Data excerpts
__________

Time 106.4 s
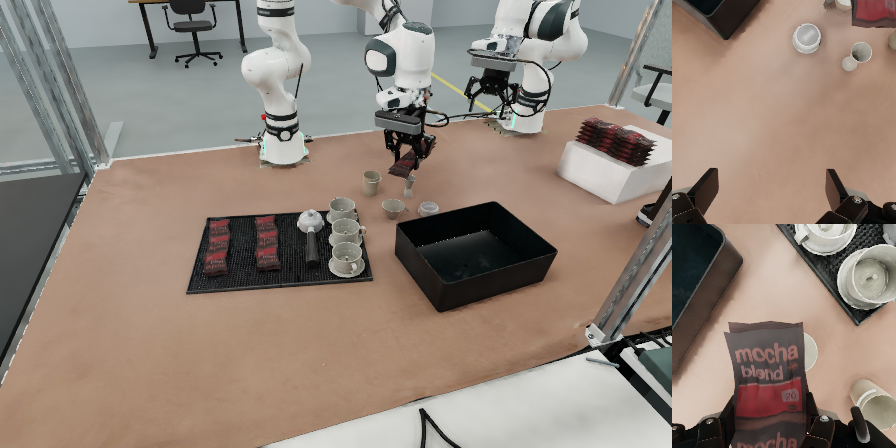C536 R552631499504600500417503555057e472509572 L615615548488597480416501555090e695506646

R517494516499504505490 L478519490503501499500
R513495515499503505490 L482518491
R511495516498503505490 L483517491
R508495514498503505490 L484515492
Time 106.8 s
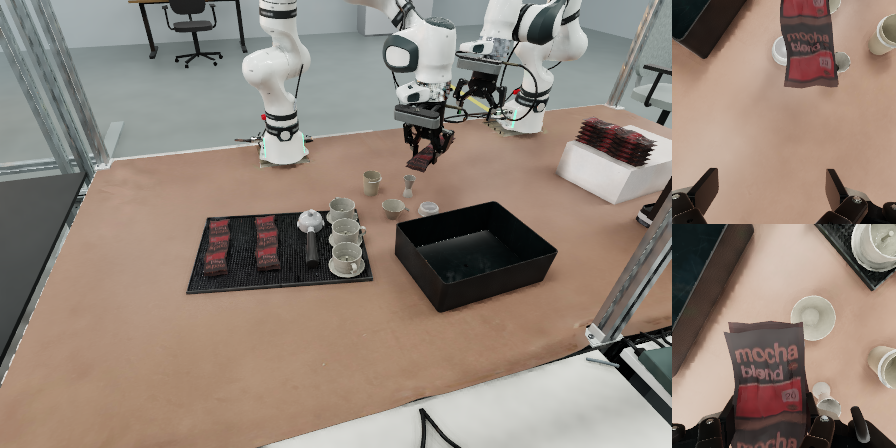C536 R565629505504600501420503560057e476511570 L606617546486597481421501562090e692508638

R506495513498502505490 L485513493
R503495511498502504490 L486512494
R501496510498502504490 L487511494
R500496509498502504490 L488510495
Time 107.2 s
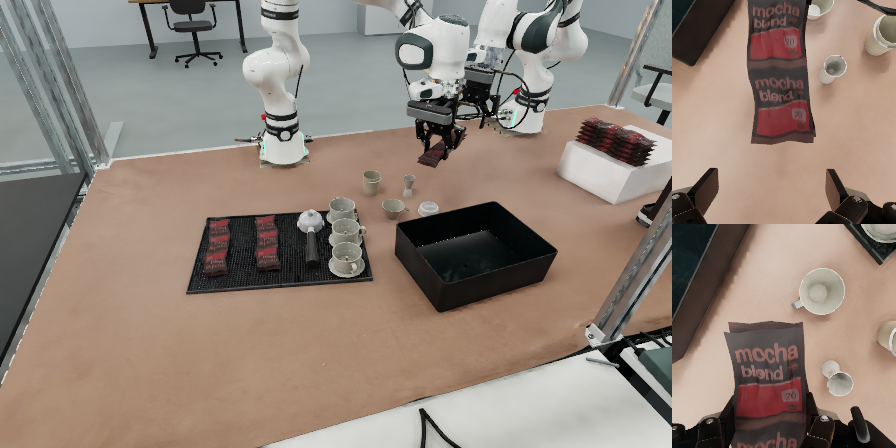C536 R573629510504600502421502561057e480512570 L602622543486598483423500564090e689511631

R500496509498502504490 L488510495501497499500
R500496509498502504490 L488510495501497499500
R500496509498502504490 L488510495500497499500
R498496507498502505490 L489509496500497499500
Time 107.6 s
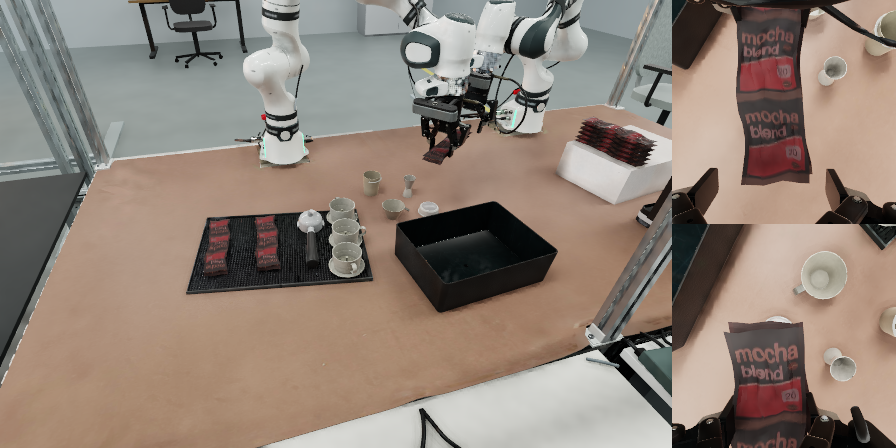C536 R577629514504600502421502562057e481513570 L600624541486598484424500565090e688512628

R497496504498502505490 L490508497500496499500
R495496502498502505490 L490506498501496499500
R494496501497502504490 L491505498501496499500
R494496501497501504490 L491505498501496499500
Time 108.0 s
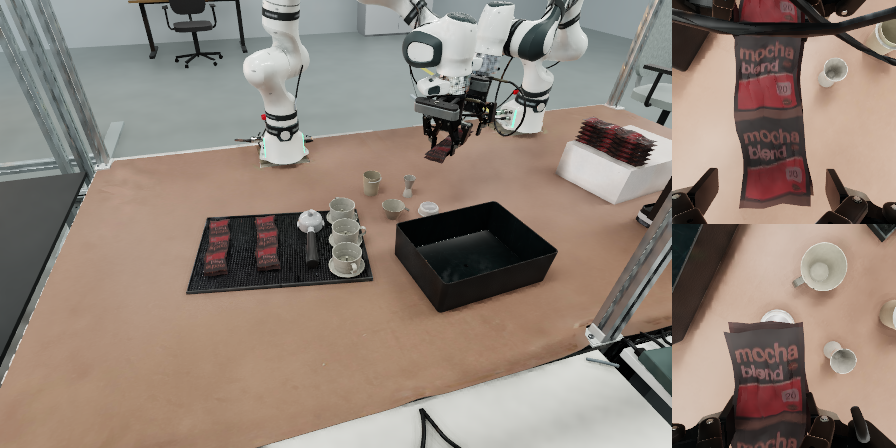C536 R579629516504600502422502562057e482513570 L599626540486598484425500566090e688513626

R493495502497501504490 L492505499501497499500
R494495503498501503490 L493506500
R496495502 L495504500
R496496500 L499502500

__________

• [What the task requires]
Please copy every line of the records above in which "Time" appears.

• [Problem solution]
Time 106.4 s
Time 106.8 s
Time 107.2 s
Time 107.6 s
Time 108.0 s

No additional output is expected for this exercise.